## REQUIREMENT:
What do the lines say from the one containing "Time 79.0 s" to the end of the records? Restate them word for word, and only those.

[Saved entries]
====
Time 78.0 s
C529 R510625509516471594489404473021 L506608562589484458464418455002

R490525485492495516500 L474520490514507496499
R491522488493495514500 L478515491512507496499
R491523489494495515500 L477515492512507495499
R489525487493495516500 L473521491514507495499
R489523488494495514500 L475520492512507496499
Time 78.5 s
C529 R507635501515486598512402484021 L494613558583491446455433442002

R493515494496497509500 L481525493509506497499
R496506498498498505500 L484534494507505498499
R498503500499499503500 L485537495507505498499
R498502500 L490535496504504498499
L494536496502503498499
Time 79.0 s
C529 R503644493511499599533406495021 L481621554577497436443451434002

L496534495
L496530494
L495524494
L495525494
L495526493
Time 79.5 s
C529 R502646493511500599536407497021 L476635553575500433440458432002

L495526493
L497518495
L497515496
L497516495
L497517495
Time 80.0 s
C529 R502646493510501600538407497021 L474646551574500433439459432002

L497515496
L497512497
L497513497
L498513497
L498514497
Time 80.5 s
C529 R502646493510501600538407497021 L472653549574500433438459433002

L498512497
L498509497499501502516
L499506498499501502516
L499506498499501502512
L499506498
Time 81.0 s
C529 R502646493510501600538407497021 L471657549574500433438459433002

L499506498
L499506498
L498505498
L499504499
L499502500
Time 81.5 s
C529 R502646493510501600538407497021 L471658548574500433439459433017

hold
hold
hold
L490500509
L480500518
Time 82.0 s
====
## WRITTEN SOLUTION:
Time 79.0 s
C529 R503644493511499599533406495021 L481621554577497436443451434002

L496534495
L496530494
L495524494
L495525494
L495526493
Time 79.5 s
C529 R502646493511500599536407497021 L476635553575500433440458432002

L495526493
L497518495
L497515496
L497516495
L497517495
Time 80.0 s
C529 R502646493510501600538407497021 L474646551574500433439459432002

L497515496
L497512497
L497513497
L498513497
L498514497
Time 80.5 s
C529 R502646493510501600538407497021 L472653549574500433438459433002

L498512497
L498509497499501502516
L499506498499501502516
L499506498499501502512
L499506498
Time 81.0 s
C529 R502646493510501600538407497021 L471657549574500433438459433002

L499506498
L499506498
L498505498
L499504499
L499502500
Time 81.5 s
C529 R502646493510501600538407497021 L471658548574500433439459433017

hold
hold
hold
L490500509
L480500518
Time 82.0 s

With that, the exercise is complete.